FWIW,  in normal operation (and at their rated voltage) incandescent bulbs all have about the same lm/W.   Higher power bulbs produce more lm and smaller bulbs lower lm but the lm/W stays the same (in reality only crudely).

(Like you say) when the voltage changes and the temperature changes the lm/w drops.  This is fairly evident in lm/w on that graph I posted.  The lm/w drops off as the applied voltage is reduced.   So a high powered bulb throttled back to 1W will produce less light output than a 1W bulb operating at it's rated voltage.
Send:     . .- .-. - .... / - --- / --. --- .-. -
According to the water analogy of electricity, transistor leakage is caused by holes.

Vivek

Quote from: Rob Strand on August 09, 2022, 09:00:38 PM
So a high powered bulb throttled back to 1W will produce less light output than a 1W bulb operating at it's rated voltage.
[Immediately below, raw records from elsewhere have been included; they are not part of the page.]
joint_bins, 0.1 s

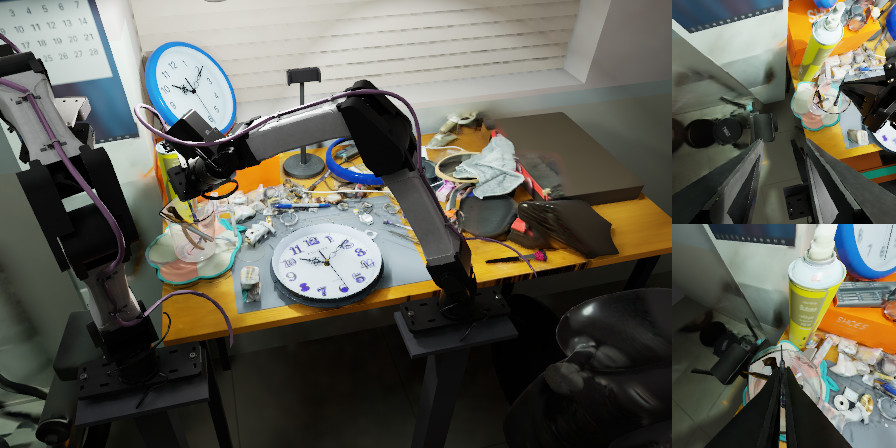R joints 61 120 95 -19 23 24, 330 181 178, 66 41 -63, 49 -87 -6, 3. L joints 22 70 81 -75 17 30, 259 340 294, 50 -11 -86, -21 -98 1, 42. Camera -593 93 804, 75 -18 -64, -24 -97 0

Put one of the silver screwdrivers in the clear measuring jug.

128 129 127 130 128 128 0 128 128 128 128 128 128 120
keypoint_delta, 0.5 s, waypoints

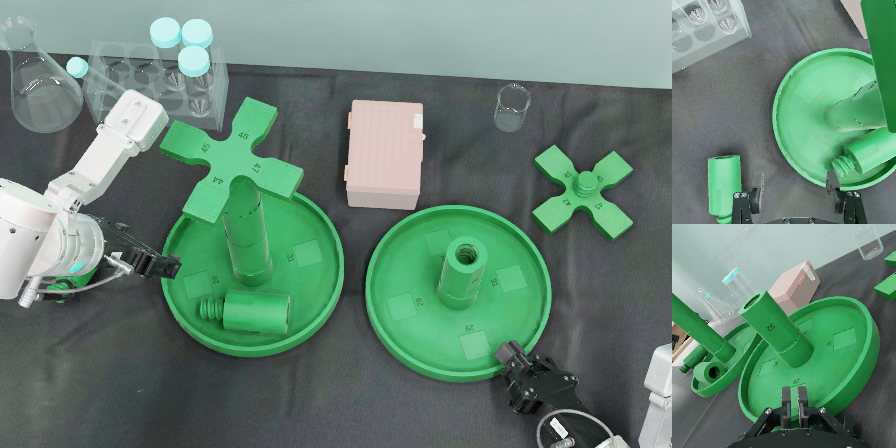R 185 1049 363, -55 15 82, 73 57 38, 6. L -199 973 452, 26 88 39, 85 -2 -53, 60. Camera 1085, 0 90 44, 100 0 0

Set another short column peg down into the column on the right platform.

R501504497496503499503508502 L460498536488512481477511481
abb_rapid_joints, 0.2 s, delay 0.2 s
and different color temperature too, I believe.

pinkjimiphoton

i gave one of these away a couple years ago. i never really spent any time inside it, but as i recall it was a very thick, chewey "chips-ish" phase shift that had a nice wobble like a univibe and the harmonics affected the intensity, or the "width" and chewyness of the effect,  reminiscent of one of them contemporary norlin maestro foot phasers, the one with the rotateable wheels on the sides of it, but then, i may be thinking of something else... so soo many circuits... so little time... ;)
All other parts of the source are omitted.